Through the years, HRF leaders began developing alternate revenue sources to both supplement Holt’s ongoing support and help ensure long-term sustainability. In 2001, HRF began to offer professional trainings in parent education skills – skills acquired, in part, through educational visits to Holt headquarters in Oregon. Here, HRF staff took in-depth courses from parenting organization Birth to Three, and successfully adapted what they learned upon return to Romania. By sharing this knowledge with other child welfare workers, HRF not only generated its own income, but could now indirectly serve many more children throughout the country.

With goals to expand programs and develop broader trainings, HRF also worked to secure land and funding for a permanent building. In 2007, Holt committed $60,000 to build the HRF headquarters. With additional support from a Holt adoptive father, as well as materials and services donated in country, construction completed in 2008.

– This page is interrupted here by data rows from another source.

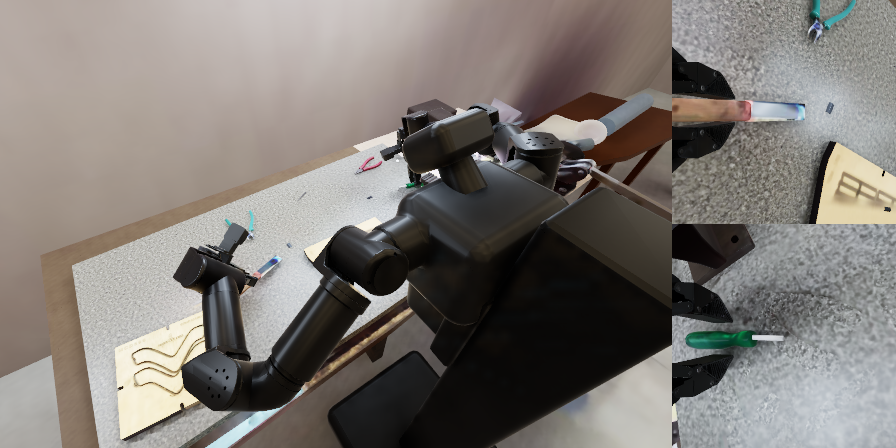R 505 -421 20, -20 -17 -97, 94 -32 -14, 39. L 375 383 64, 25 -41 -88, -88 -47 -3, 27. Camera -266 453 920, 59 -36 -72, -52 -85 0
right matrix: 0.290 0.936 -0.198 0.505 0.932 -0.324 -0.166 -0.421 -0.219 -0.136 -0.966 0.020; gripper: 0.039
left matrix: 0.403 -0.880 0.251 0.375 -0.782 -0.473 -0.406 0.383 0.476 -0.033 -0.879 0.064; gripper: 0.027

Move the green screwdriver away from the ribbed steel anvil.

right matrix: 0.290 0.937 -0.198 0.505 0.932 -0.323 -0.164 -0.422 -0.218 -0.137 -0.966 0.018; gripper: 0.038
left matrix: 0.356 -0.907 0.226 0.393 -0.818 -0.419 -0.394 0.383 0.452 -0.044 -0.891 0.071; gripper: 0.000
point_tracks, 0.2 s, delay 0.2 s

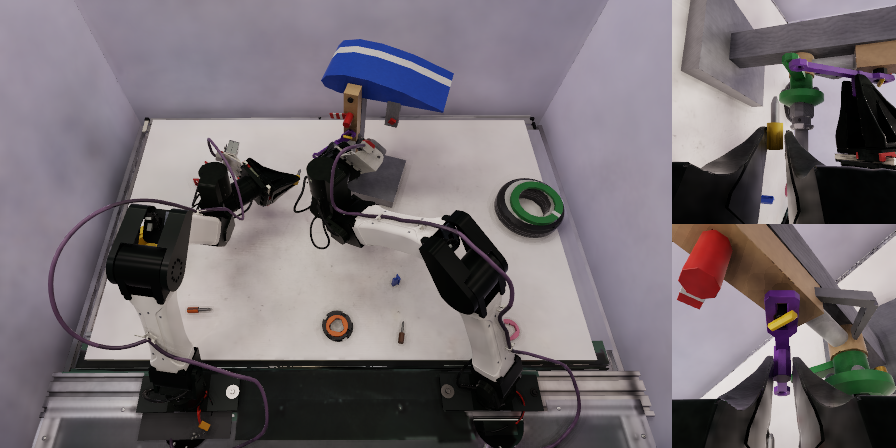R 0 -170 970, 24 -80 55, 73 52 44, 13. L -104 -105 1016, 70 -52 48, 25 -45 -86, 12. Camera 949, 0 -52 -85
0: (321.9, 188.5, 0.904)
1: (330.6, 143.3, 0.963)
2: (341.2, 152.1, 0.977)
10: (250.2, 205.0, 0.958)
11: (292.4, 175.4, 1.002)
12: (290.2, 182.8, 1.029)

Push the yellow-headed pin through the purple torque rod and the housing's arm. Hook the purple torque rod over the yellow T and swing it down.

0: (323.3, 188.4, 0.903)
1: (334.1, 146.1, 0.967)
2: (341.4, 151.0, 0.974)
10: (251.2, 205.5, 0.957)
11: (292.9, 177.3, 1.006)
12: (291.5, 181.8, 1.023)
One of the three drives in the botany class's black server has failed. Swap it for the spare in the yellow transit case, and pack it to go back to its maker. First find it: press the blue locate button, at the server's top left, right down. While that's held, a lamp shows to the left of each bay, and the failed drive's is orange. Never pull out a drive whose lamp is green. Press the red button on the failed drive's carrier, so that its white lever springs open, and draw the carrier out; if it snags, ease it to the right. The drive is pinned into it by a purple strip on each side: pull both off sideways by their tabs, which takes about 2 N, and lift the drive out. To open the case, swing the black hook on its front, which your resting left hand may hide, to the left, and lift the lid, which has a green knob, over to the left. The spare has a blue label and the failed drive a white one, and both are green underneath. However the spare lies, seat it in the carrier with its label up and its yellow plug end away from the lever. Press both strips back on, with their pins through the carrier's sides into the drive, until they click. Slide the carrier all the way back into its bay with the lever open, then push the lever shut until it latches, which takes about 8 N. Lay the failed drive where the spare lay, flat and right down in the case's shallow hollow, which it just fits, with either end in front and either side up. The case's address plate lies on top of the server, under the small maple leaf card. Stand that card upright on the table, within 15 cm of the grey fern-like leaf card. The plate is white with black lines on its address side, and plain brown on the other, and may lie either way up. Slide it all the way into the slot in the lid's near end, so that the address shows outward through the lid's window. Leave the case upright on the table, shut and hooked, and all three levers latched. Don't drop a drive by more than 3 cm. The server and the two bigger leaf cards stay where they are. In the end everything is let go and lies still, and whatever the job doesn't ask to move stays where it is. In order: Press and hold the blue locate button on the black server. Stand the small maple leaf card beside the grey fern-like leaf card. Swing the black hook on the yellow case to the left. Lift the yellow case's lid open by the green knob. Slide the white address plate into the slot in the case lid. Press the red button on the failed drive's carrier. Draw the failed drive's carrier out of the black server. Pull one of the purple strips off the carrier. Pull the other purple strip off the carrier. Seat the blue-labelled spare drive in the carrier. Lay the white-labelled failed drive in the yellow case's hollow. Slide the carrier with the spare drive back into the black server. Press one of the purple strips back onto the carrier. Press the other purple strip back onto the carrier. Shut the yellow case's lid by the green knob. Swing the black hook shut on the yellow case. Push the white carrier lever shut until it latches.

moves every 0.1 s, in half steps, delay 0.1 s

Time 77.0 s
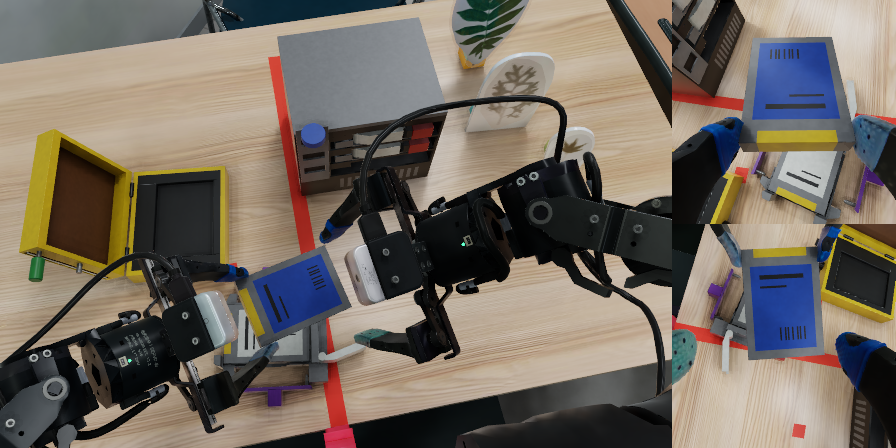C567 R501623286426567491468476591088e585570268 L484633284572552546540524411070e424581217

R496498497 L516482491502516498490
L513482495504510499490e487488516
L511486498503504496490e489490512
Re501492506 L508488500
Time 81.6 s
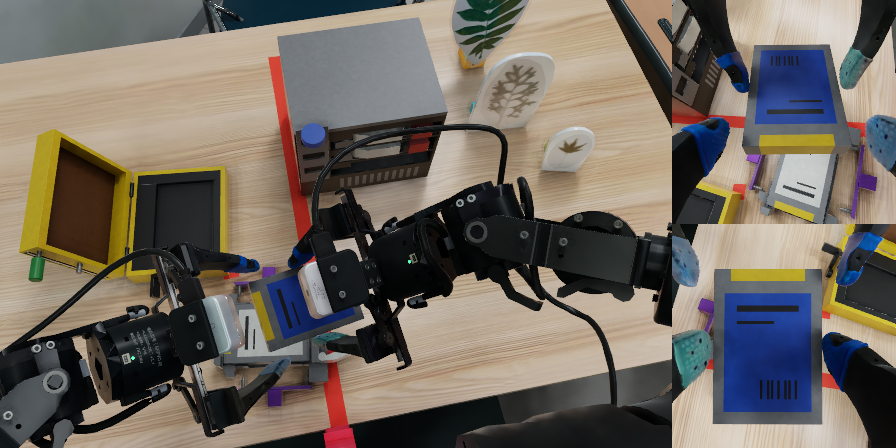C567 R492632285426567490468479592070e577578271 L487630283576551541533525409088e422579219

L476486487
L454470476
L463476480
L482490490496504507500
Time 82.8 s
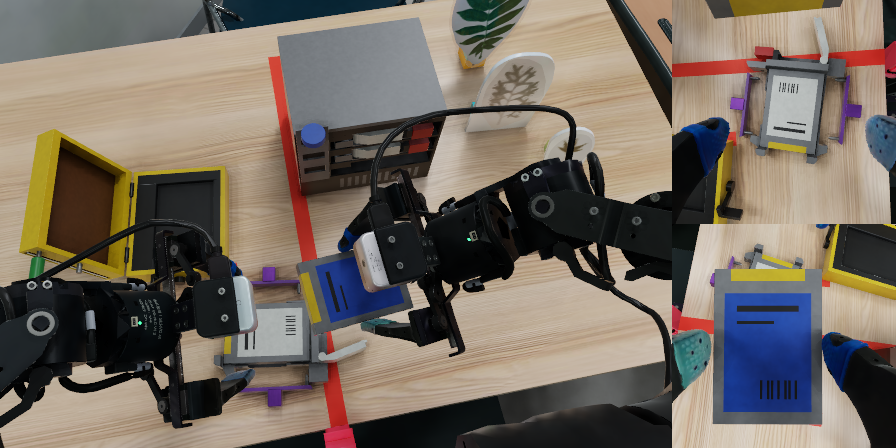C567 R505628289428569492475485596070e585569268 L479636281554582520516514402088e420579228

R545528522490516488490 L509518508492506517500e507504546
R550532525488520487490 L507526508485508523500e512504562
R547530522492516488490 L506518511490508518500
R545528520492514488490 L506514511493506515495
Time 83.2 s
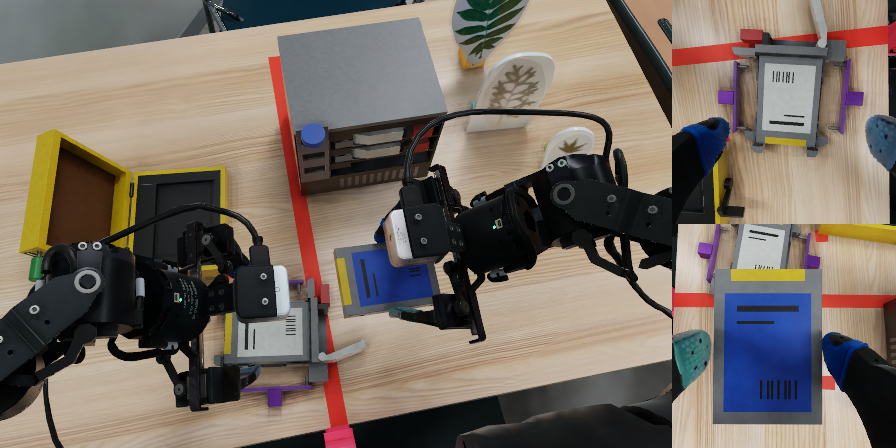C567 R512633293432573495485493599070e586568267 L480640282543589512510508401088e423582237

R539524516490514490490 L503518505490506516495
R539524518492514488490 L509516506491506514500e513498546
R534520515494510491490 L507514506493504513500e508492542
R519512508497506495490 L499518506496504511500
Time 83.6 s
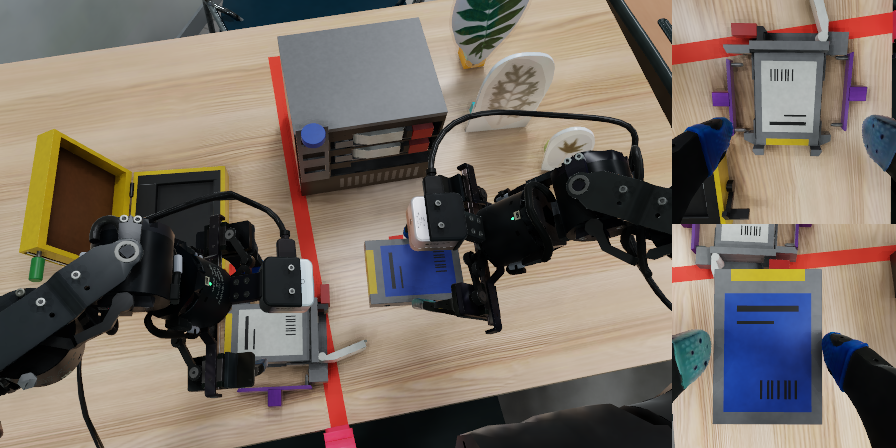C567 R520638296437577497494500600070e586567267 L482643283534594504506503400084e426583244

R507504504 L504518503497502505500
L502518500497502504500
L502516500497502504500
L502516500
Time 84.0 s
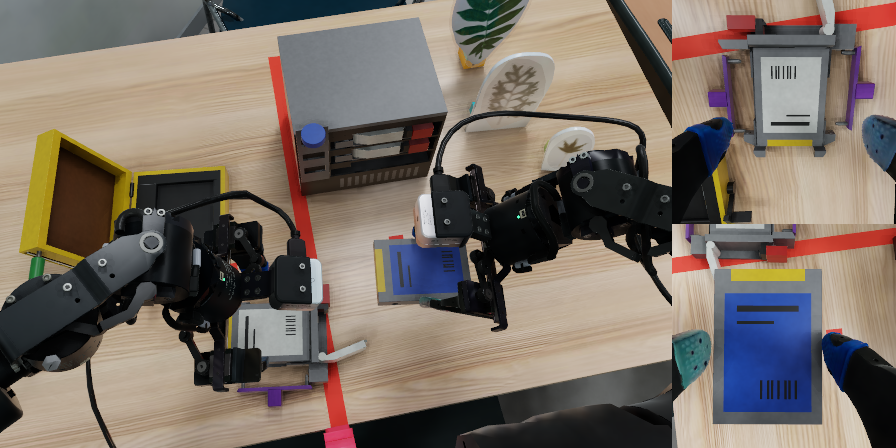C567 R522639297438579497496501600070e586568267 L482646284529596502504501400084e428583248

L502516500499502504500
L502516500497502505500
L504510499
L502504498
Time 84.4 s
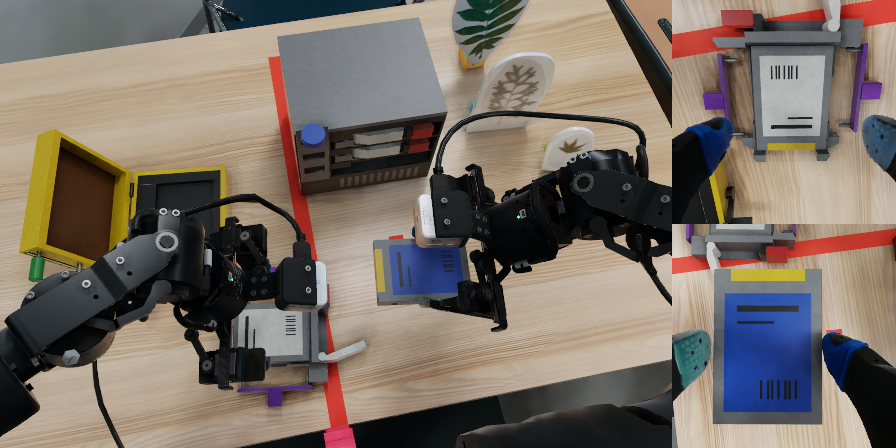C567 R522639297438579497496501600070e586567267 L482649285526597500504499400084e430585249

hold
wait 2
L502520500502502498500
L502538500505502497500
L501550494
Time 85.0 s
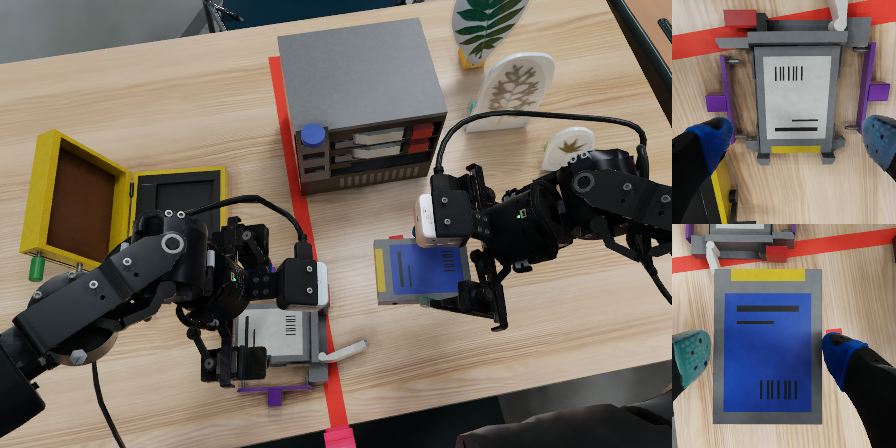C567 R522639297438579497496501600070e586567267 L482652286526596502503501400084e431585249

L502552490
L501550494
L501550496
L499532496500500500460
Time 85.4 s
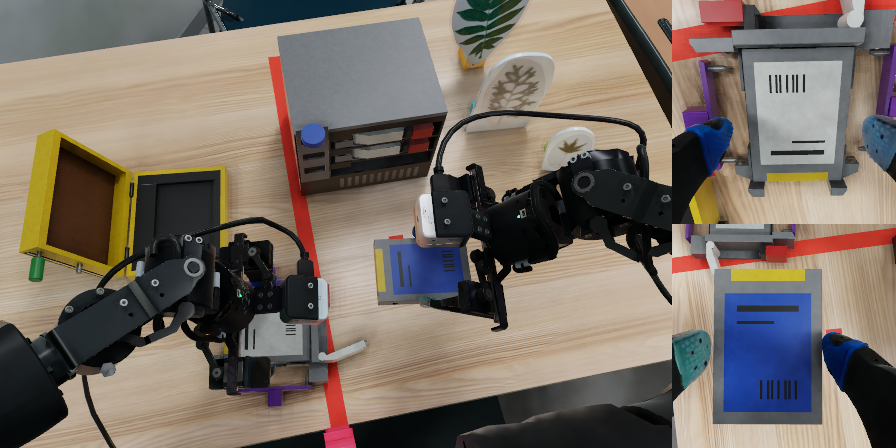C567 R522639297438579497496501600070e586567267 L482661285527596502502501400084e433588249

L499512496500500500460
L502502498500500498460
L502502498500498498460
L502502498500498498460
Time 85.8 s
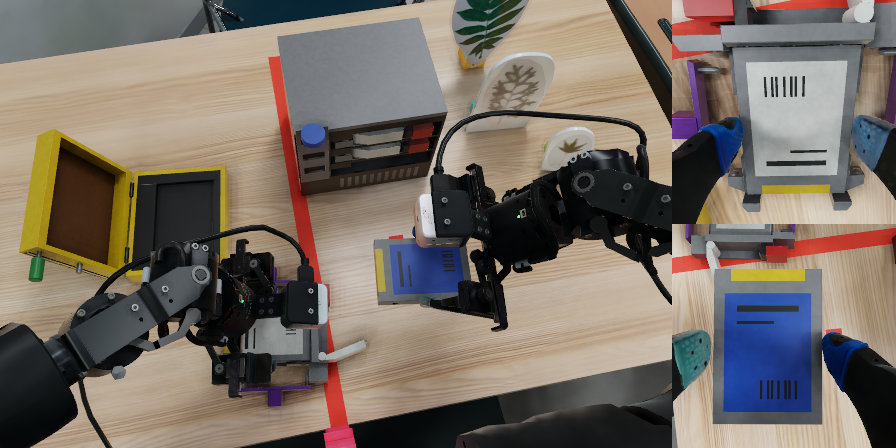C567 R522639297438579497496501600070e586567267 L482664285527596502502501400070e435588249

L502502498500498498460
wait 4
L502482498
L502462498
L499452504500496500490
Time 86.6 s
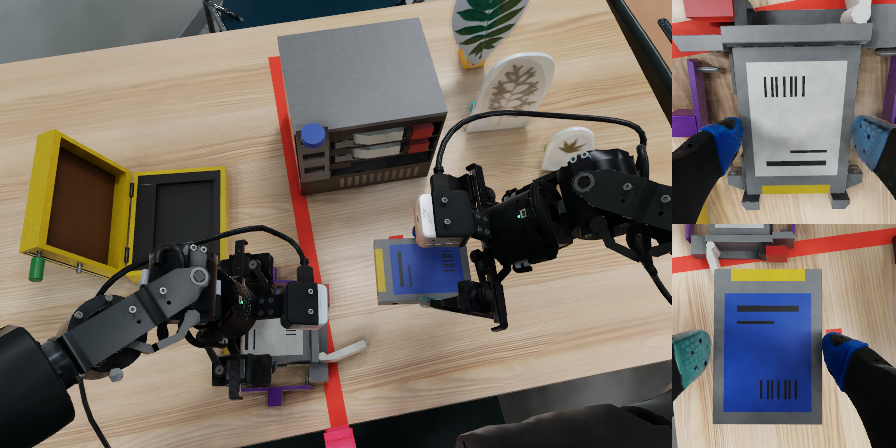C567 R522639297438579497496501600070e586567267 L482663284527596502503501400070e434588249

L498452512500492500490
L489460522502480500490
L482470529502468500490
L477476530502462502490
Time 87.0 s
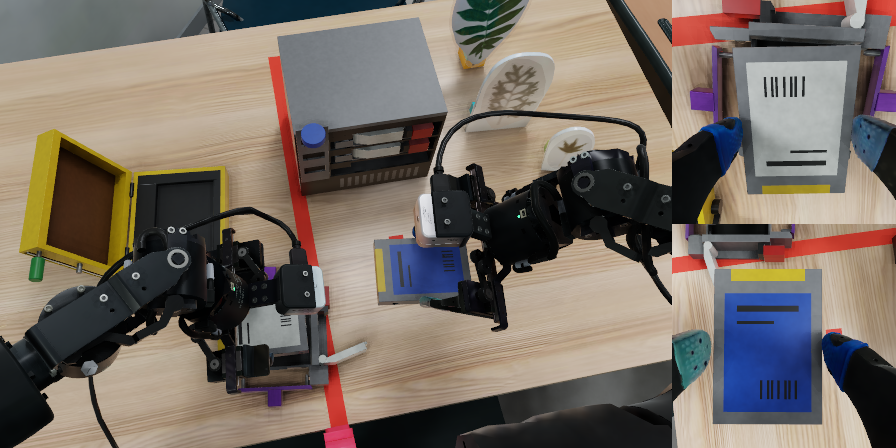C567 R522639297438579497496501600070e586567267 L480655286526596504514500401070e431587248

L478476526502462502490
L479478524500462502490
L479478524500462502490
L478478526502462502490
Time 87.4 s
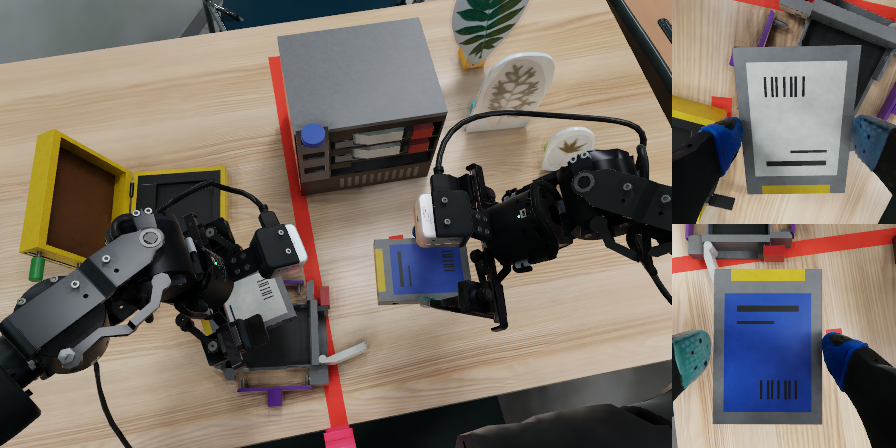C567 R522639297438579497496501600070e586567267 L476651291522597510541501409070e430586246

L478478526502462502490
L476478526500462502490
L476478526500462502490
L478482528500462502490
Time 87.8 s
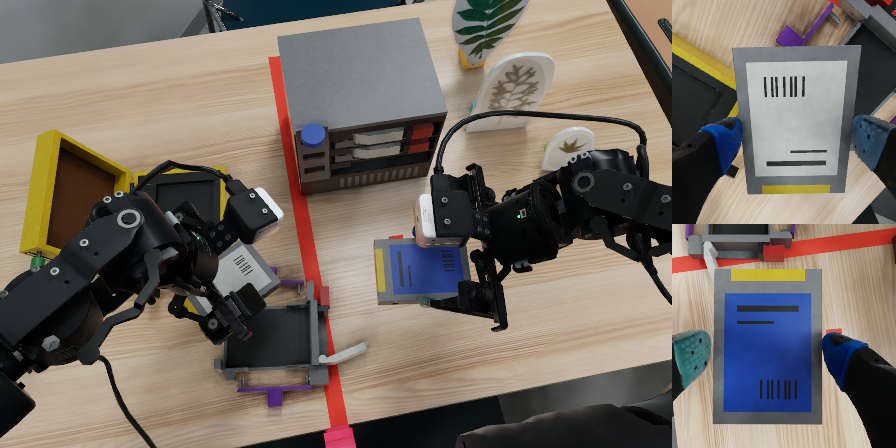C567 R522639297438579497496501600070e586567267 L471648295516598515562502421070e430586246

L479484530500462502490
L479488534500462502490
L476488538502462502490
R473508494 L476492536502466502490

Today, the HRF headquarters provides a complex of services and resources for families in one accessible location, including a parent resource center, educational and day care centers and professional trainings. HRF has in the years since opened two additional parent resource centers, offering pregnancy counseling as well as education and support for families.

Between 2004 and 2006, the state took over foster care and domestic adoption. Although no longer directly providing these services, Holt played a vital role in implementing and demonstrating the value of these programs. While many disabled children remain in state orphanages, the majority of Romania’s orphaned and abandoned children now live in foster care and small-scale group homes. Holt also placed more than 700 children with Romanian families before the state assumed control. Through advocacy efforts, domestic adoption has become increasingly commonplace – with many more families hoping to adopt than there are available children.

Strategic Directions

Through the years, HRF has grown increasingly self-reliant. The EU recently awarded the foundation significant grant funding, which will enable the NGO to continue providing vital support to children and families in Romania.

Because of HRF’s successful fundraising efforts, Holt has since 2002 limited funding to the organization’s family preservation program, which is widely considered the most effective and comprehensive program of its kind in Romania. In the coming years, Holt will sustain both technical and financial support for family preservation, enabling an anticipated 400 children to remain in their birth families every year through 2013.

Holt relies on the sponsorship program to fund family preservation in Romania. Connecting sponsors to children enables Holt to meet the individual needs of each child, including food, school supplies, shelter and medical treatment as well as family support services that help stabilize homes. Through 2013, Holt will work to sustain the sponsorship program, and thereby the family preservation program. In total, Holt expects to reach a total of 700 children every year through all services.